Evidence supports WHO recommendation for PQ combined with ACTs to block Plasmodium falciparum transmission

Evidence from a new study, initiated by the Primaquine Roll Out Group and conducted at WWARN, supports the World Health Organization (WHO) recommendation for use of 0.25mg/kg dose of primaquine (PQ) combined with artemisinin-based combination therapies (ACT) to block Plasmodium falciparum transmission.


The article, Efficacy of Single-Dose Primaquine with Artemisinin Combination Therapy on Plasmodium falciparum Gametocytes and Transmission: An Individual Patient Meta-Analysis, has been published in the Journal of Infectious Diseases.

This study was the first multi-site analysis to be undertaken since 2012 when the WHO recommended the administration of a single low-dose PQ in combination with ACTs in areas of low transmission or artemisinin-resistant Plasmodium falciparum. The recommendation was based on a number of single-site studies assessing efficacy.

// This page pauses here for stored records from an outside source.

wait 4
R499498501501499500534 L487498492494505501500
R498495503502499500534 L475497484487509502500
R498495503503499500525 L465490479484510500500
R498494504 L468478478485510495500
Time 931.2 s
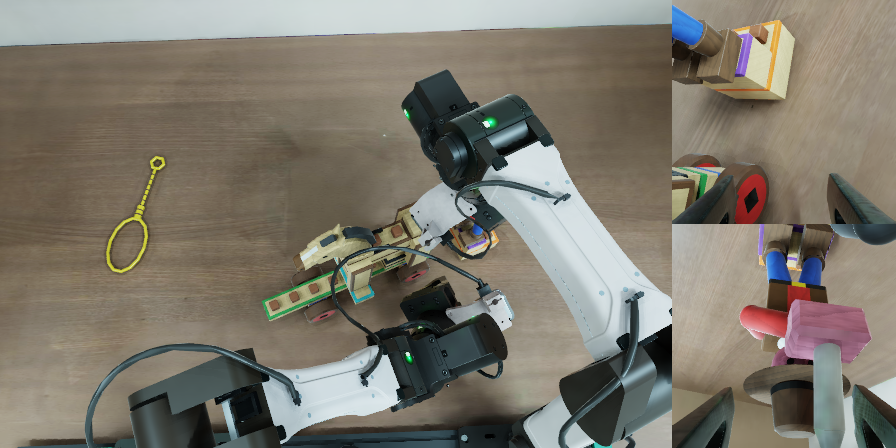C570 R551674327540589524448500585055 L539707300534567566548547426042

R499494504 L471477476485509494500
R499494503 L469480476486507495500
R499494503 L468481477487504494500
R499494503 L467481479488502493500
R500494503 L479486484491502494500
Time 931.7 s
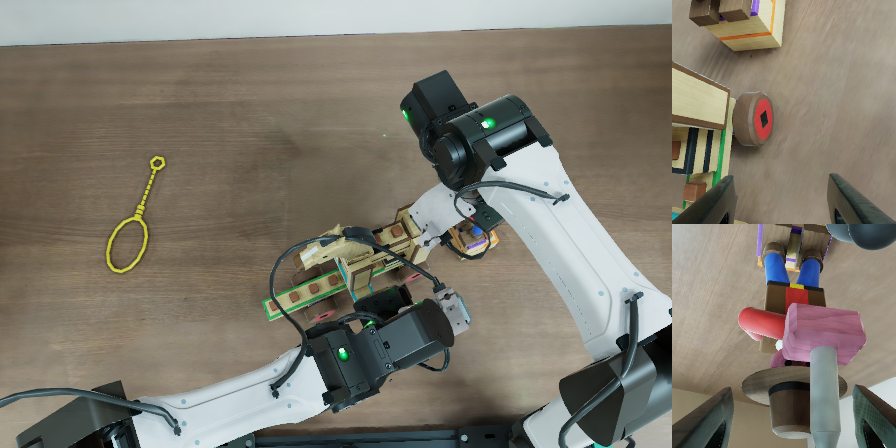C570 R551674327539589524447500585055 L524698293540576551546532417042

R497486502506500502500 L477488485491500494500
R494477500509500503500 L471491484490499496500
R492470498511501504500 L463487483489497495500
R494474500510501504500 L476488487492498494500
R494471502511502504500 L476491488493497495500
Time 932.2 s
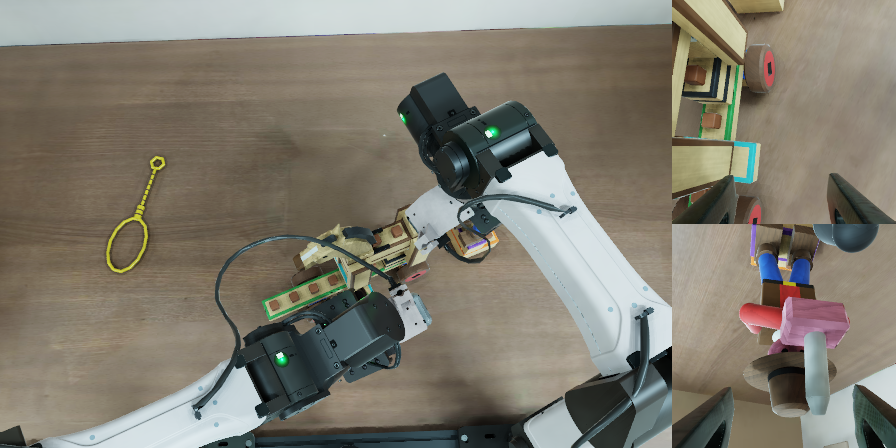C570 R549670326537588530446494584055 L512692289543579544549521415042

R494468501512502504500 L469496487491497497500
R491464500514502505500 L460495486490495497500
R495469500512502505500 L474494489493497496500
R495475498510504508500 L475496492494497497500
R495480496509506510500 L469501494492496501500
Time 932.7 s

This individual patient data (IPD) meta analysis, involving 2,574 participants across 14 studies and 9 countries, assessed gametocytocidal and transmission-blocking efficacy of PQ in combination with different ACTs. PQ doses between 0.0625-0.75mg/kg were studied. Mixed effects logistic regression was used to quantify PQ effect on gametocyte carriage in the first 2 weeks post treatment; and on the probability of infecting at least one mosquito or of a mosquito becoming infected.

The findings confirmed the gametocyte clearing and sterilising effects of single-dose PQ and provided evidence that the schizonticidal partner drug is a relevant consideration for optimal PQ dosing.  Specifically, the results showed the reduction in PCR-determined gametocyte carriage on days 7 and 14 was associated with PQ dose in nonlinear fashion and most apparent in patients presenting with gametocytemia on day 0. The rate of decline in gametocyte carriage was faster when PQ was combined with artemether-lumefantrine (AL) compared to dihydroartemisinin-piperaquine. In three studies with data from membrane feeding experiments, a dosage of 0.25 mg/kg PQ was associated with near-complete prevention of transmission to mosquitoes.

In conclusion, the findings support the use of PQ as a potent gametocytocide and transmission-blocking tool for P. falciparum malaria.